Sales erosion usually refers to more than just a drop in sales. The phrase "erosion" denotes a more permanent state than the term "decline." 


When you hear that a company's sales are declining, you can assume that it's losing market share to growing competitors while shrinking. 

For various reasons, including new competitors in an industry that might erode its market share, a company may lose market share to other businesses. Events that alter how the public views a business and its goods can also reduce market share.

Imagine, for instance, that a report reveals that a specific fast-food restaurant does not adhere to government standards for food safety. As a result, the chain's market share can be reduced due to specific customers avoiding it.

There are risks of losing market share due to poor product quality, technological advancements, and consumer preference changes.

Additionally, a decline in market share may indicate a rise or fall in competition. For example, small businesses gain market share when a large corporation loses market share, increasing competition.

On the other hand, if small businesses see their market shares decline, it can indicate that larger enterprises are gaining their market shares. Excessively low market shares could cause companies to lose money and leave the market, reducing competition.

To combat it, you must understand the causes as a small-business owner. The following are some ways to avoid losing market share and sales erosion: 

  1. First, utilize innovation to remain connected.
  2. Valuing adaptability
  3. Practice innovative marketing by purchasing a rival market share
  • New competition

If your sales are consistently declining, check for a new competition on the horizon in the marketplace. Examine and learn from what your competitors are doing to reclaim some of your clients. 

Sales erosion may indicate that you need to adapt your growth strategy by inventing and adopting the techniques of your competitors.

  • Price Undercutting

Someone else may be undercutting your prices on similar products, resulting in sales erosion. It is typically the case when your product or service has many substitutes. For instance, if you are selling a homogenous product like toothpaste, you might have a lot of competitors in the market. 

This isn't to say you should engage in a price war. You can afford to wait if you feel the company with the low prices is working on razor-thin profit margins.
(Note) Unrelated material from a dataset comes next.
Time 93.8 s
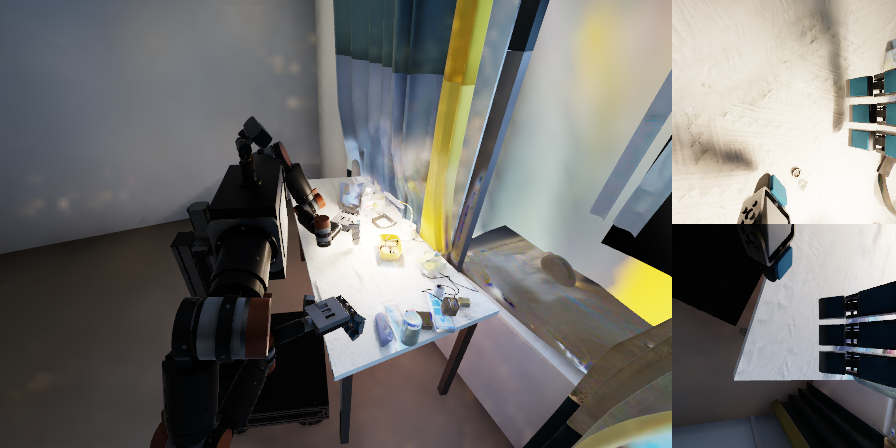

It can also translate that it may soon run out of cash and go out of business. In the meantime, you can focus on customer service and quality. Not every customer is looking for a good deal. 

You will regain your consumer base and avoid appearing to be a discount retailer if you can deliver actual value above and beyond pricing.

price undercutting

  • Customer service

Consistent revenue decline could indicate a problem with your customer care department. Inquire about your customer's experiences with your business. If you get a lot of complaints, you know you're losing business because of bad service at the front desk or over the phone. 
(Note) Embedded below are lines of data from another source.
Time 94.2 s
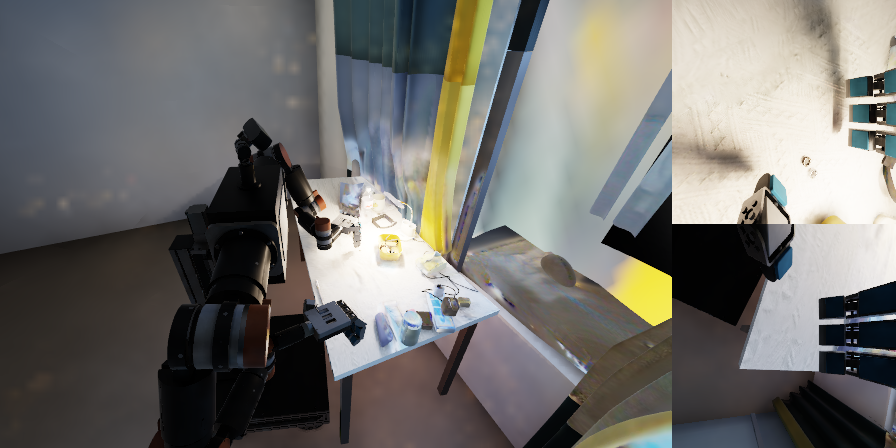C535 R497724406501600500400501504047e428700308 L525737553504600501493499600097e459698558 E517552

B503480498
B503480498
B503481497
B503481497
Hire customer service representatives who go above and beyond to meet the needs of their customers. You want a 'can-do' mentality at your front desk, not a 'can't-be-bothered' attitude. 

Observe your customer care representatives and retrain or hire personnel who can positively make your customers' first contact with your organization.

  • New technology

Because of technological advancements, your company's sales may suffer. If you offer products that use old technology, you'll need to update them quickly. As a result, the erosion indicates your company's relevance in the marketplace erodes. 

It would help if you also looked into your order fulfillment department's technology. Due to obsolete technologies, your rival may outperform you in terms of efficiency if you are not filling and tracking orders on time. Customers despite having to wait for goods.

Price Erosion


Erosion is linked to a reduction in existing product cash flows.

This occurs when you're obliged to cut your price-and thus the perceived value of your product-to compete with unlicensed vendors or merchants who've broken your pricing policy. It's the steady decline in goods prices over time.

price erosion

If your brand is experiencing price erosion, it's a solid sign of a problem with your retail partners somewhere down the line. 

One severe bid is all it takes to spark "race-to-the-bottom pricing," in which all of your retail partners violate your pricing policy to compete with the initial offender, and your price decreases to the point that retailers must sell at cost to compete.

Some brands are unconcerned.

Take, for example, Apple. The price is the same no matter where you buy their stuff. Across the board, it's the same. That isn't by chance. Apple and other brands work hard to establish the value of their products, and they work even harder to maintain that value.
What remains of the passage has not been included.